Le 16 juillet, il y a 75 ans, des jeunes gens, enfermés dans une cave à Bourbriac et torturés pendant plusieurs jours, étaient conduits près d’un bas-fond au bord d’une route, à Garzonval, et abattus d’une balle dans la nuque par des Allemands et des SS du Bezen Perrot, nationalistes bretons enrôlés aux côtés des nazis pour combattre la France.
À l’invitation d’un petit éditeur, Christian Besse-Saige, à présent disparu et dont je salue ici la mémoire, j’ai passé de longs mois aux archives afin d’identifier les assassins. C’est devenu une longue enquête qui a, pour finir, été publiée par les éditions Ouest-France.
J’ai notamment identifié un nommé Miniou qui (comme les autres d’ailleurs) a continué de militer pour la « liberté de la Bretagne » : on le retrouve dans le film de Vincent Jaglin, La Découverte ou l’ignorance, fort satisfait de son itinéraire et assurant que, membre du Bezen Perrot, il n’avait fait que garder des camions.
Ce livre (dont la vente a permis de rénover le monument de Garzonval) a donné lieu ensuite (en 2014) à une passionnante enquête auprès des témoins encore vivants – des témoins qui, depuis, ont pour bon nombre d’entre eux disparu, et leur témoignage aurait été à jamais perdu sans ce livre ; pour ma part, j’avais la charge de poursuivre mes recherches aux archives et de les mettre en relation avec la mémoire vive.
Le livre Garzonval en mémoire a connu deux tirages et est encore disponible à la mairie de Plougonver.
En 2014, ce travail a donné lieu à deux (remarquables) reportages de Charlotte Perry sur France Inter.
Il va de soi que les autonomistes bretons (et notamment, détail intéressant, les autonomistes qui se disent de gauche) n’ont eu de cesse que de nier la présence du Bezen Perrot à Bourbriac, puis à Garzonval. De longues polémiques s’en sont suivi, comme de coutume, dès qu’une voix dissidente ose se faire entendre.

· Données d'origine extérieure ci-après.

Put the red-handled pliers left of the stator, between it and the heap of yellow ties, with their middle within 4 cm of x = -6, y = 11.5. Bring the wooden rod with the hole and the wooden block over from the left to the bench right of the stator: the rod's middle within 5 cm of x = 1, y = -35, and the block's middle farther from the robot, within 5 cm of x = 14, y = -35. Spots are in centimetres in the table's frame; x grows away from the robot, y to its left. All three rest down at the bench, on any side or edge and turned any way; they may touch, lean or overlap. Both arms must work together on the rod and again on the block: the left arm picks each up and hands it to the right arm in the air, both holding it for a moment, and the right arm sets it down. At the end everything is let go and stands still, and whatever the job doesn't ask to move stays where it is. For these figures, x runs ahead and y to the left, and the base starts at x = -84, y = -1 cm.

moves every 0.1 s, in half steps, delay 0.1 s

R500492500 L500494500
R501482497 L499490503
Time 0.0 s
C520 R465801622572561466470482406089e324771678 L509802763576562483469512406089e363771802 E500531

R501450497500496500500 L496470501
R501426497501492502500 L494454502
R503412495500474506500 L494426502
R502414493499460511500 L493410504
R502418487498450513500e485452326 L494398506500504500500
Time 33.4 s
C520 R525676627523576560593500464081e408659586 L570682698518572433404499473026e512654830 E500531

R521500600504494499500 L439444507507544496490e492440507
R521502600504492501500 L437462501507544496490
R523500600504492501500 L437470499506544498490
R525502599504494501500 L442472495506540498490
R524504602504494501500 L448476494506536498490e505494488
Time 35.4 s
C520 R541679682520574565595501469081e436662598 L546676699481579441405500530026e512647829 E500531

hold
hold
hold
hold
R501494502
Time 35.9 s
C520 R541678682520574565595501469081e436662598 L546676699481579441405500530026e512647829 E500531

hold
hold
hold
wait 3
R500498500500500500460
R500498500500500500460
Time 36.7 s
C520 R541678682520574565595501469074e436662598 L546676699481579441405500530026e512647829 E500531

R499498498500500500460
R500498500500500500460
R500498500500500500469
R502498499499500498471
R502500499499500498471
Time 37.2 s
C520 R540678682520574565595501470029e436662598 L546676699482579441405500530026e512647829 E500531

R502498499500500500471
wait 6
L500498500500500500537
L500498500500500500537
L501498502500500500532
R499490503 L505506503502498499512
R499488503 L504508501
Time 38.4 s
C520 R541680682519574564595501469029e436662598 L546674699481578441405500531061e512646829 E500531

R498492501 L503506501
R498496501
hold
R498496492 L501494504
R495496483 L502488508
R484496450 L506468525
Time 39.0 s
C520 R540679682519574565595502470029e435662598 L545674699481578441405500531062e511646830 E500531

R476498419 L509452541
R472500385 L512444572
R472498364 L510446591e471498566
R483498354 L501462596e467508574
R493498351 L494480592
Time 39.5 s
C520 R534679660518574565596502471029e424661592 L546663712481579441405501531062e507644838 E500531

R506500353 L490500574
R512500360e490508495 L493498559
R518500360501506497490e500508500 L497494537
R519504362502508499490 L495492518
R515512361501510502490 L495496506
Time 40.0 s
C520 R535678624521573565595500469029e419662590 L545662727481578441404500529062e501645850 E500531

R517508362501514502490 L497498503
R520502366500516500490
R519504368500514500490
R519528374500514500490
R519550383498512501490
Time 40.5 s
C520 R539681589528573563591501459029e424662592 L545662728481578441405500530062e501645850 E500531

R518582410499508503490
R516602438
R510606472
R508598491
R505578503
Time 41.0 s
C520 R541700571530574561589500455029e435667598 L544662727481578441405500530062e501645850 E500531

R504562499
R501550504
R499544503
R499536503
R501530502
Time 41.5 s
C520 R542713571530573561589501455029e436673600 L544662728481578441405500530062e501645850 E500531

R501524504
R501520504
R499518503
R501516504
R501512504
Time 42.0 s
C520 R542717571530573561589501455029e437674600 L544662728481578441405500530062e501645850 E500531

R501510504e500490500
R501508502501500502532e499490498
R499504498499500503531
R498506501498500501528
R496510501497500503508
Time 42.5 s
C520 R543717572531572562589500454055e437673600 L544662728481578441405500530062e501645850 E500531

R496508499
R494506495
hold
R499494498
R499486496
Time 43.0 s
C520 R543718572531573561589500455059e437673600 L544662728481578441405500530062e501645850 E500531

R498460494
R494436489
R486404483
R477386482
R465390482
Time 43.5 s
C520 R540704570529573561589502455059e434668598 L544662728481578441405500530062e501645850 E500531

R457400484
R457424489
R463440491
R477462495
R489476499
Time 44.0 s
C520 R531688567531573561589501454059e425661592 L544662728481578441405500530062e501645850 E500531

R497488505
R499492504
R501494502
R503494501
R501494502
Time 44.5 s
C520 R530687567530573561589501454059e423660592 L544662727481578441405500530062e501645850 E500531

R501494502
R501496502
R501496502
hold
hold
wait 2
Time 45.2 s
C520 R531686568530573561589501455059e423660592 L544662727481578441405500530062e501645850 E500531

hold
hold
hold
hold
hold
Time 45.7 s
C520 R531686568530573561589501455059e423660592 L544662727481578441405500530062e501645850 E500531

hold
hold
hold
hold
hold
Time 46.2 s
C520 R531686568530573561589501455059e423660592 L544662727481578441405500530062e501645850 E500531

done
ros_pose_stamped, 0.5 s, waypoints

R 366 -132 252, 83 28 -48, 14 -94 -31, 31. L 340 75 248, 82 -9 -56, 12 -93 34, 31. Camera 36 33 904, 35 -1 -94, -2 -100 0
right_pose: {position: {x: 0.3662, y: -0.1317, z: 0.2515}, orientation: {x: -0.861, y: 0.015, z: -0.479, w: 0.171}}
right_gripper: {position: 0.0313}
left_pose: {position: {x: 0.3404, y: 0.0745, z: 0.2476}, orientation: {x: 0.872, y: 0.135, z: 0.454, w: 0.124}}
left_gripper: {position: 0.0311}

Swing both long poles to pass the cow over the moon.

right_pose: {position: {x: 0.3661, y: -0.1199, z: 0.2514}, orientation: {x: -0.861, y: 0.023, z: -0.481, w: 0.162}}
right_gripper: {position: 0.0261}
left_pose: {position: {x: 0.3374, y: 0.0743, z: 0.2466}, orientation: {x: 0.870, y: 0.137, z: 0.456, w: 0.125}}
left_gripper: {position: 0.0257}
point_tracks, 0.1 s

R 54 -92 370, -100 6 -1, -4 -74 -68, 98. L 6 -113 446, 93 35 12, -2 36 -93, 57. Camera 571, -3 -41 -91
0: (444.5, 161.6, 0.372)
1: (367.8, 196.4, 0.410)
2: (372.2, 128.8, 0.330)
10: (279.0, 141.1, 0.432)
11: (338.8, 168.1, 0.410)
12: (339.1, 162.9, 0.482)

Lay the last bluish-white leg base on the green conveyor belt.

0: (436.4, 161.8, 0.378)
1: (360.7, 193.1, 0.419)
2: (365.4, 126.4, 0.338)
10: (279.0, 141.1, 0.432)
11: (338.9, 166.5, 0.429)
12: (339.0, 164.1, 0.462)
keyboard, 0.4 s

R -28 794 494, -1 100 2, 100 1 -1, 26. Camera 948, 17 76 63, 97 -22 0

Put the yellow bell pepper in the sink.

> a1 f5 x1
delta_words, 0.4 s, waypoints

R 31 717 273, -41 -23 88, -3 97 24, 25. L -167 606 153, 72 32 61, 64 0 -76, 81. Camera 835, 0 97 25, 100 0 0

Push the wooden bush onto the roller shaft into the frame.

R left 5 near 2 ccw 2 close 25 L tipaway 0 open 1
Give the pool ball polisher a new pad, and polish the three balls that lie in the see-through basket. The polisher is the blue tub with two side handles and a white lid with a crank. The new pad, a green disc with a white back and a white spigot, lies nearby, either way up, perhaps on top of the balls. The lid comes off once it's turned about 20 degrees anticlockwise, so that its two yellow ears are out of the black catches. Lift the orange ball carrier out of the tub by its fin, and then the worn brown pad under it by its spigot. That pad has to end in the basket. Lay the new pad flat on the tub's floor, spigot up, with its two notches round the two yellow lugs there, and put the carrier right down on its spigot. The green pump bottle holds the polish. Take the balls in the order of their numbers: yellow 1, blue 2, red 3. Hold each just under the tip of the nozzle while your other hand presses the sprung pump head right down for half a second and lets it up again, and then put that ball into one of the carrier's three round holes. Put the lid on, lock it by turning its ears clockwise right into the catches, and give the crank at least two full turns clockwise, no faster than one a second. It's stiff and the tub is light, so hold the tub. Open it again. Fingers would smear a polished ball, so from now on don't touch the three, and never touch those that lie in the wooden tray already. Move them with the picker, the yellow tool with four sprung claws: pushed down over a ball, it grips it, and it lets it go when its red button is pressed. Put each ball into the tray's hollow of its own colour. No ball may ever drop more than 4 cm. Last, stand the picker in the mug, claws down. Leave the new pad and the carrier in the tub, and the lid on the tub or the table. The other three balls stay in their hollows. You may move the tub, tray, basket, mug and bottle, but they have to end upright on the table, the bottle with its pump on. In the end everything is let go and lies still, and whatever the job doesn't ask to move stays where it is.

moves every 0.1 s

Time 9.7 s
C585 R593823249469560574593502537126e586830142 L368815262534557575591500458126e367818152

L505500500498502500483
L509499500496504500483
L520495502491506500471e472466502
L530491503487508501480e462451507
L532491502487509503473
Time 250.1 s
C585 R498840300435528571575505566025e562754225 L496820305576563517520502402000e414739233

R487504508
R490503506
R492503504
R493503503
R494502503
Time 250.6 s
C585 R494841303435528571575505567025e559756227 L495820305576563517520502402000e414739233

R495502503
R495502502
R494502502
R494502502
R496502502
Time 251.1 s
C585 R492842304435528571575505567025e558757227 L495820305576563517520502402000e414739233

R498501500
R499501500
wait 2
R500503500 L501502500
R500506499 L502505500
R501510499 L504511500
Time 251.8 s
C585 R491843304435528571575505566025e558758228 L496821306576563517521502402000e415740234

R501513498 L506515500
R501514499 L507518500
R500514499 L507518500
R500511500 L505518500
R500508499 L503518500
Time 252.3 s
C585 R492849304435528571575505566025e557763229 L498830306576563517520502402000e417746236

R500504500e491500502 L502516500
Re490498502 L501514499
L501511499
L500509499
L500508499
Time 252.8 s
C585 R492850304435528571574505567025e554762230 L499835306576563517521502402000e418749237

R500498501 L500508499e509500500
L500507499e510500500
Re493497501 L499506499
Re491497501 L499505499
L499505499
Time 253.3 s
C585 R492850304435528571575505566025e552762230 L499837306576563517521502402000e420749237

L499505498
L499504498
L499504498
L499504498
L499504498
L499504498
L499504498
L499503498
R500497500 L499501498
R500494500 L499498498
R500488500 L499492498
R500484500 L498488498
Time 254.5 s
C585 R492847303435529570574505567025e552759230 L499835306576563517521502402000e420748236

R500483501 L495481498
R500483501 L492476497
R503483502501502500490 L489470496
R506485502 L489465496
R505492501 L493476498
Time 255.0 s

Pour finir, tous les historiens sérieux admettent à présent le rôle joué par ces militants nationalistes enrôlés sous uniforme de la Waffen SS.
La question posée par l’occultation de leur rôle aurait dû être un objet de réflexion. C’est d’ailleurs cette réflexion que la polémique déclenchée par les autonomistes avait pour but d’empêcher – rien là que de banal, encore une fois. Or, cinq ans après, force est de constater que non seulement aucune réflexion n’a pu avoir lieu mais la simple mention du rôle joué par le Bezen Perrot a disparu de la cérémonie comme de tous les commentaires.
Voici la formulation officielle relayée par la presse :
En juillet 1944, l’armée allemande, aidée par la milice française, investit un périmètre compris entre les communes de Plouguernével, Saint-Nicolas-du-Pélem, Peumerit-Quintin et Sainte-Tréphine. Les maquisards, très présents dans le secteur, attendaient un parachutage. Encerclés, sept résistants sont arrêtés et conduits à Bourbriac pour y être interrogés. Ils y resteront jusqu’au 16 juillet. Torturés, ils seront achevés d’une balle dans la tête, aux alentours de Garzonval. Le jour de leurs obsèques, alors que les occupants avaient interdit à la population du village d’assister à l’enterrement, l’église était pleine et La Marseillaise y a retenti.
L’armée allemande est forcément aidée par la « milice française » : tout est bon dans le Breton et il est utile de nos jours de dénoncer le pétainisme qui représente une grave menace. En revanche, le nationalisme breton ne mérite pas d’être pris en compte. La défense du Bezen Perrot par les identitaires, dont Boris Le Lay qui s’en prenait naguère encore à la crémonie de Garzonval, les essais du nommé Mervin, qui tente par tous les moyens de salir la mémoire des résistants tués à Garzonval, rien de cela ne mérite un mot. Pas trace du Bezen Perrot à Garzonval. Il n’a pas fallu cinq ans pour effacer les recherches qui dérangeaient. La cérémonie a lieu au nom du « devoir de mémoire » – un devoir de mémoire sélectif.